MOLECULAR MECHANISMS OF OLFACTORY INTEGRATION

嗅觉整合的分子机制

• 批准号: 2127674
• 负责人: Timothy S McClintock
• 金额: $ 8.91万
• 依托单位: UNIVERSITY OF KENTUCKY
• 依托单位国家: 美国
• 财政年份: 1994
• 资助国家: 美国
• 起止时间: 1994-04-01 至 1999-03-31
• 项目状态: 已结题
• 来源: https://reporter.nih.gov/project-details/2127674
• 关键词: G protein; Malacostraca; Xenopus; Xenopus oocyte; adenylate cyclase; biological signal transduction; chemoreceptors; cyclic AMP; dendrites; electrophysiology; immunoprecipitation; in situ hybridization; inositol phosphates; laboratory rabbit; membrane channels; molecular cloning; neural information processing; northern blottings; olfactions; phospholipase C; phosphorylation; potassium channel; receptor coupling; second messengers; western blottings

Odorant mixtures which simultaneously activate both the adenylate cyclase and phospholipase C transduction pathways in individual lobster olfactory receptor neurons cause an integrated cellular response. Co-activation of interacting transduction pathways may increase the quality coding capacity of the receptor neuron population by increasing the diversity of receptor neuron response types. The objective of this proposal is test this broad hypothesis by fully characterizing these two transduction pathways and their interactions. Experiments using molecular cloning, biochemical, and electrophysiological techniques are proposed. The hypotheses to be tested are: 1) that all receptor neurons possess both transduction pathways, 2) that cDNA clones from G protein alpha subunits, effector enzymes and second messenger-gated ion channels participate in the series of molecular interactions necessary to mediate olfactory transduction and desensitization, and 3) that any of several biochemical mechanisms mediate interactions between the transduction pathways. Lobster olfactory cDNA sequences for all or part of two G protein alpha subunits and a phospholipase C have been cloned using homology cloning techniques, which will also be used to clone an olfactory adenylate cyclase and a cyclic nucleotide-gated potassium channel. An IP3-gated channel cDNA clone will be isolated by immunoscreening of an expression library. In situ hybridizations will determine the distribution of each clone (hypothesis 1). Antibodies raised to each sequence will be used to test the presence of each clone in olfactory dendrites (hypothesis 2). The interaction pathway from G-protein to enzyme to channel will be studied in heterologous expression studies in eukaryotic cells and by co-immunoprecipitation from olfactory cilia (hypothesis 2). The effects of calcium, calmodulin, and phosphorylation upon the cloned enzymes and ion channels will be determined in functional expression studies (hypotheses 2 and 3).

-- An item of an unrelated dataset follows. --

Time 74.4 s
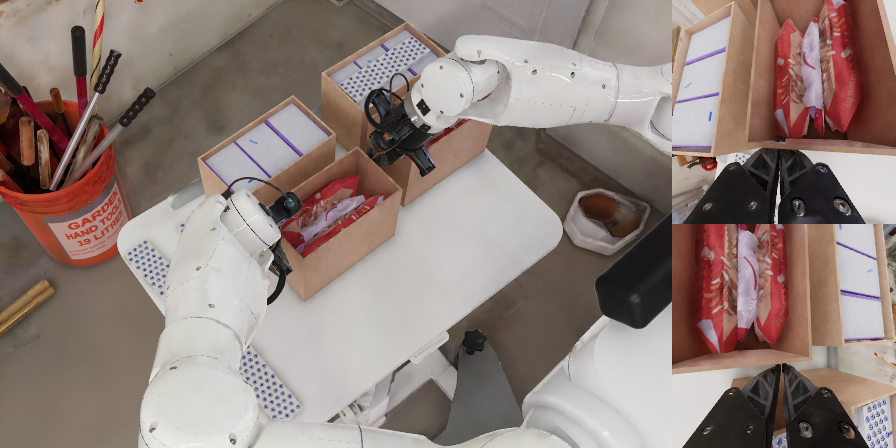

同时激活腺苷酸环化酶的气味混合物 单个龙虾嗅觉中的磷脂酶C转导途径 受体神经元引起整合的细胞反应。 共同激活 相互作用的转导途径可能会增加质量编码能力 通过增加受体的多样性，受体神经元种群的多样性 神经元反应类型。 该提议的目的是测试这一广泛 通过充分表征这两个转导途径和 他们的互动。 使用分子克隆，生化和 提出了电生理技术。 要测试的假设 是：1）所有受体神经元都具有两个转导途径，2） G蛋白α亚基，效应酶和第二个cDNA克隆 信使门控离子通道参与了一系列分子 介导嗅觉转导和 脱敏，3）几种生化机制中的任何一个都介导 转导途径之间的相互作用。 龙虾嗅觉cDNA 两个G蛋白α亚基和A的全部或一部分的序列 磷脂酶C已使用同源克隆技术克隆到克隆中， 还将用于克隆嗅觉腺苷酸环化酶和环状 核苷酸门控钾通道。 IP3门控通道cDNA克隆将 通过对表达式文库进行免疫统计来隔离。 原位 杂交将确定每个克隆的分布（假设 1）。 对每个序列提出的抗体将用于测试存在 嗅树突中的每个克隆（假设2）。 相互作用 从G蛋白到酶再到通道的途径将在异源中研究 在真核细胞和通过共免疫沉淀中的表达研究 嗅觉纤毛（假设2）。 钙，钙调蛋白和 将确定克隆酶和离子通道上的磷酸化 在功能表达研究中（假设2和3）。